Coordinated restructuring of microtubules and microfilaments is required for cell polarization and migration. IQGAP1 was shown to play a key role in organizing microtubule networks and the actin cytoskeleton. IQGAP1 may combine with actin to promote microfilament crosslinking, and may also directly combine with plus-end APC proteins to tether the microtubule plus-ends of the actin network. In addition, IQGAP1 may activate the cytoskeletal regulatory factors N-WASP and Dia1 to promote Arp2/3-dependent actin assembly (18,35–37). Furthermore, IQGAP1 may interact with microtubule tip protein CLIP-170 and modulate the transient capture of microtubules at the cortical regions, inducing formation of polarized microtubule arrays and cell polarization (7). In addition to enhancing cell migration caused by rearrangements in the cytoskeleton, IQGAP1 stimulates cell invasion by promoting the degradation of extracellular matrix, which is essential for the metastasis of tumor cells (38). IQGAP1 may combine with, regulate and control the exocyst-Sec3/8 complexes, causing anchoring of membrane type-1 matrix metalloproteinase to invadopodia, a process also modulated by activated Cdc42 and RhoA (21). In addition, IQGAP1 may combine with hyaluronan receptor CD44 to induce recombination of the cytoskeleton to stimulate cell invasion through cell-matrix signaling events, such as ERK-2 signaling (39,40).

Emerging evidence suggests that altering IQGAP1 expression levels may affect the rate of cell proliferation. The overexpression and silencing of IQGAP1 may induce and abrogate cell proliferation, respectively. Jadeski et al(26) reported that the overexpression IQGAP1 increased the proliferation of MCF-7 breast epithelial cells and the reduction of endogenous IQGAP1 by RNA interference impeded anchorage-independent and serum-dependent growth of MCF-7 cells. Wang et al(41) demonstrated that IQGAP1 modulates cell proliferation, through its phosphorylation and binding to Cdc42, although different domains exhibited varied functions. The C-terminal region of IQGAP1 was shown to reduce cell size, whereas the N-terminus increased cell size by interacting with the mammalian traget of rapamycin, which is required for IQGAP1-mediated cell proliferation. Chen et al(42) reported that the growth of hepatocellular carcinoma cells was inhibited by the knockdown or mutation of the IQGAP1 gene and high IQGAP1 expression in vitro stimulated cell proliferation through Akt phosphorylation.

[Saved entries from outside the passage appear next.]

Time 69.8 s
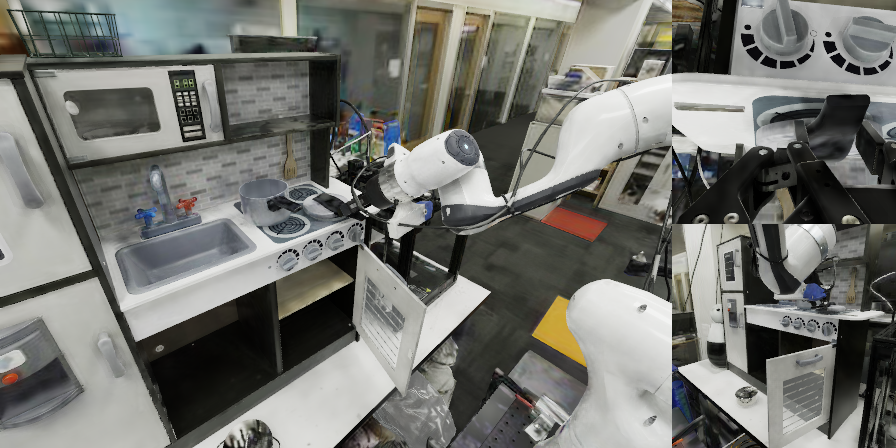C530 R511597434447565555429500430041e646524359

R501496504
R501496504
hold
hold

Angiogenesis is crucial for the growth and survival of tumors. The results from animal studies indicated that MCF-7 human breast cancer cells overexpressing IQGAP1 formed invasive tumors in nude mice, whereas tumors derived from MCF-7 cells with stable knockdown of IQGAP1 were smaller and less invasive (26). According to previous studies on the angiogenesis model, the expression of IQGAP1 is markedly increased in new vessels. In addition, interference with IQGAP1 may restrain vascular endothelial factor (VEGF)-induced angiogenesis (17,20). IQGAP1 may also regulate angiogenesis by binding to VEGF receptor (VEGFR)2, which is crucial for the recombination and migration of endothelial cells (20,43). Furthermore, IQGAP1 may directly combine with proto-oncogene c-Src, promoting VEGFR2-mediated proliferation of blood vessel endothelial cells through the B-Raf signaling pathway (17). The above-mentioned studies demonstrated that IQGAP1 is involved in endothelial cell angiogenesis and represents a potential therapeutic target for anti-angiogenesis treatments.